Reference: Bishop 1.1, 1.3, 1.4
We shall fit the data using a polynomial function of the form
$$ y(x,\mathbf{w}) = w_0 + w_1 x + w_2 x^2 + ... + w_M x^M = \sum_{j=0}^M w_j x^j $$
where $M$ is the order of the polynomial, and $x^j$ denotes $x$ raised to the power of $j$. The polynomial coefficients $w_0, ..., w_M$ are collectively denoted by the vector $\mathbf{w}$.
Error function measures the misfit between the function $y(x, \mathbf{w})$, for any given value of $\mathbf{w}$, and the training set data points.
One simple choice is given by the sum of the squares of the errors between the predictions $y(x_n,\mathbf{w})$ for each data point $x_n$ and the corresponding target values $t_n$, so that we minimise
$$ E(\mathbf{w}) = \frac{1}{2} \sum_{n=1}^N {y(x_n, \mathbf{w}) - t_n}^2 $$
where 1/2 is for later convenience.
Since the error function is a quadratic function of the coefficients $\mathbf{w}$, its derivatives with respect to the coefficients will be linear in the elements of $\mathbf{w}$, and so the minimisation of the error function has a unique solution, denoted by $\mathbf{w^*}$, which can be found in closed form.
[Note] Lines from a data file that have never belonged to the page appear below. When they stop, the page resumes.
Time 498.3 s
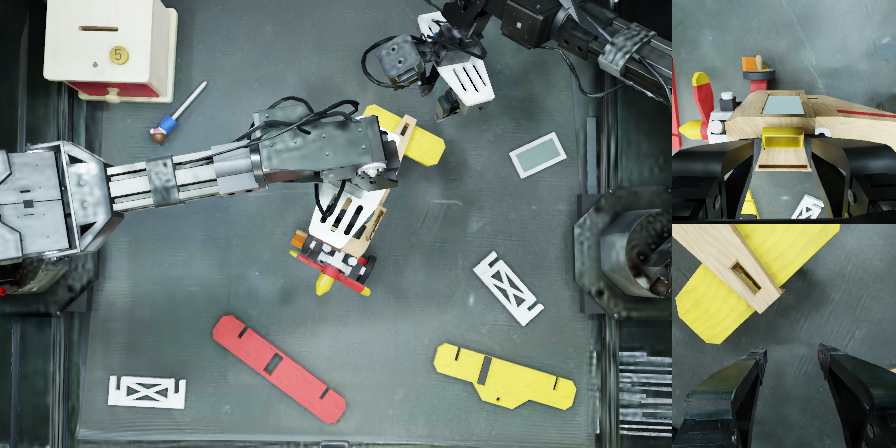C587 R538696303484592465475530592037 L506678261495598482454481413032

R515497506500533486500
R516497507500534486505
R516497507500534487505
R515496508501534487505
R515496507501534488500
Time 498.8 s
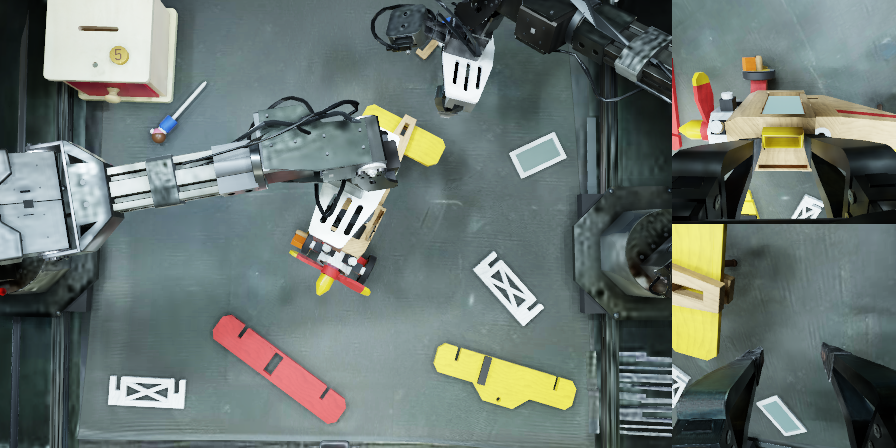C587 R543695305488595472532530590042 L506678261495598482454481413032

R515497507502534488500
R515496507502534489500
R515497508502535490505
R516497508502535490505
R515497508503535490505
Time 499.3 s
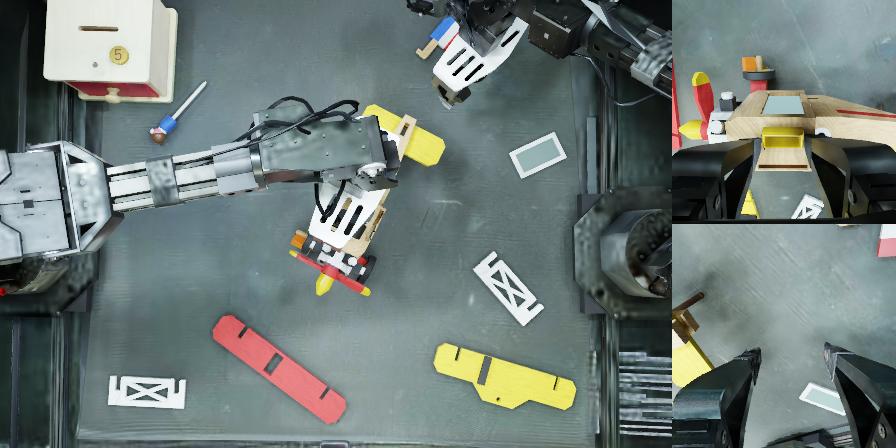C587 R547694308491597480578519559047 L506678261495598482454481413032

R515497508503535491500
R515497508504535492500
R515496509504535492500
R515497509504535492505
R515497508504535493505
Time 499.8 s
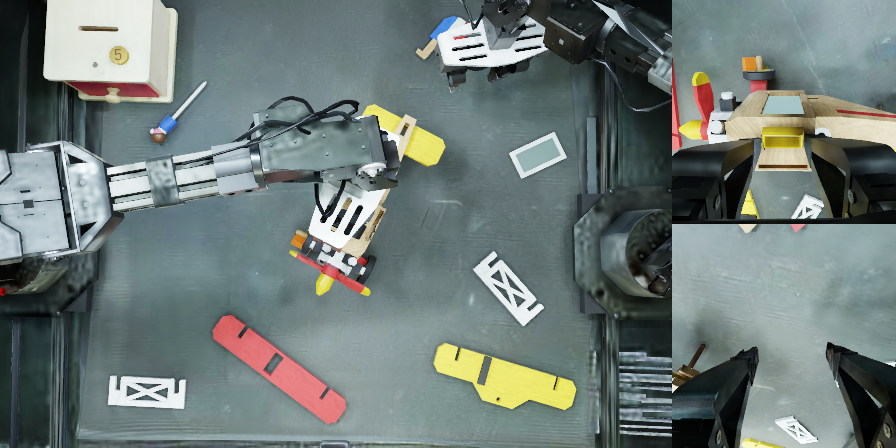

The problem of choosing the right order $M$ involves an important concepts called model comparison or model selection.
Note that it is sometimes more convenient to use the root-mean-square (RMS) error defined by
$$ E_{RMS} = \sqrt {2E(\mathbf{w}^*)/N} $$
As $M$ increases, the magnitude of the coefficients typically gets larger.
For a given model complexity, the over-fitting problem become less severe as the size of the data set increases.
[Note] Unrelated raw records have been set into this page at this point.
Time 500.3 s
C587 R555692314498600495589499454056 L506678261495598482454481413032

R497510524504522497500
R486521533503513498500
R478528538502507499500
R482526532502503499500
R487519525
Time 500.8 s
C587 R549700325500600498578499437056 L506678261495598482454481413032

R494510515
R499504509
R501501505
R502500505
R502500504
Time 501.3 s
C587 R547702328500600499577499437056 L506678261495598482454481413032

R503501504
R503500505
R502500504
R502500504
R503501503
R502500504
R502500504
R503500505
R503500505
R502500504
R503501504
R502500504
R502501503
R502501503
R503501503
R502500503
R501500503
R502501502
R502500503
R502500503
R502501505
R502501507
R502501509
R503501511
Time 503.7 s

Another way to say this is that: the larger the data set, the more complex (in other words more flexible) the model that we can afford to fit to the data.
One technique to control the over-fitting phenomenon is regularisation, which involves adding a penalty term to the error function in order to discourage the coefficients from reaching large values. The simplest example (sum of squares of all of the coefficients) leads to a modified error function of the form:
$$ \tilde{E}(\mathbf{w}) = \frac{1}{2} \sum_{n=1}^N {y(x_n, \mathbf{w}) - t_n}^2 + \frac{\lambda}{2} ||\mathbf{w}||^2 $$
where $||\mathbf{w}||^2 = \mathbf{w}^T \mathbf{w} = w_0^2 + w_1^2 + ... + w_M^2$, and the coefficient $\lambda$ governs the relative importance of the regularisation term compared with the sum-of-squares error term.
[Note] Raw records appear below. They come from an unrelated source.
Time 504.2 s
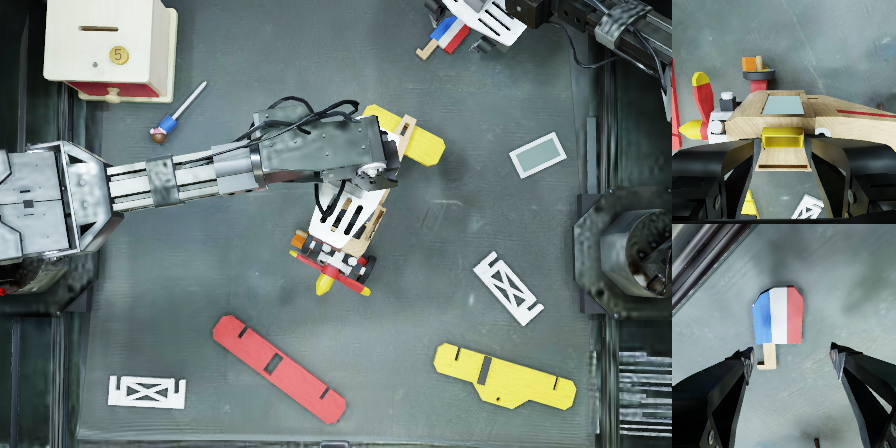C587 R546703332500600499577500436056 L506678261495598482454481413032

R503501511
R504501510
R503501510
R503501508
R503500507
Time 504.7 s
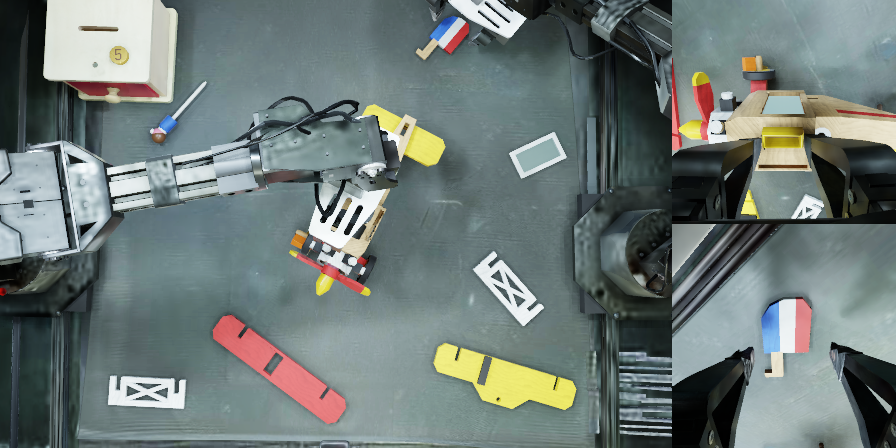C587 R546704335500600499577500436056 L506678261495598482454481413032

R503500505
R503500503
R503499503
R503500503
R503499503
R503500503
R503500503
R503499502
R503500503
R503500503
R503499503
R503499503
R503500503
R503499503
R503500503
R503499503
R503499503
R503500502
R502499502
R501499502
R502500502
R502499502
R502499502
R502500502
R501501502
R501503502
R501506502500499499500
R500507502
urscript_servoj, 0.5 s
Techniques such as this are known in the statistics literature as shrinkage methods because they reduce the value of the coefficients. The particular case of a quadratic regulariser is called ridge regression. In the context of neural networks, this approach is known as weight decay.
The severe difficulty that can arise in spaces of many dimensions is sometimes called the curse of dimensionality.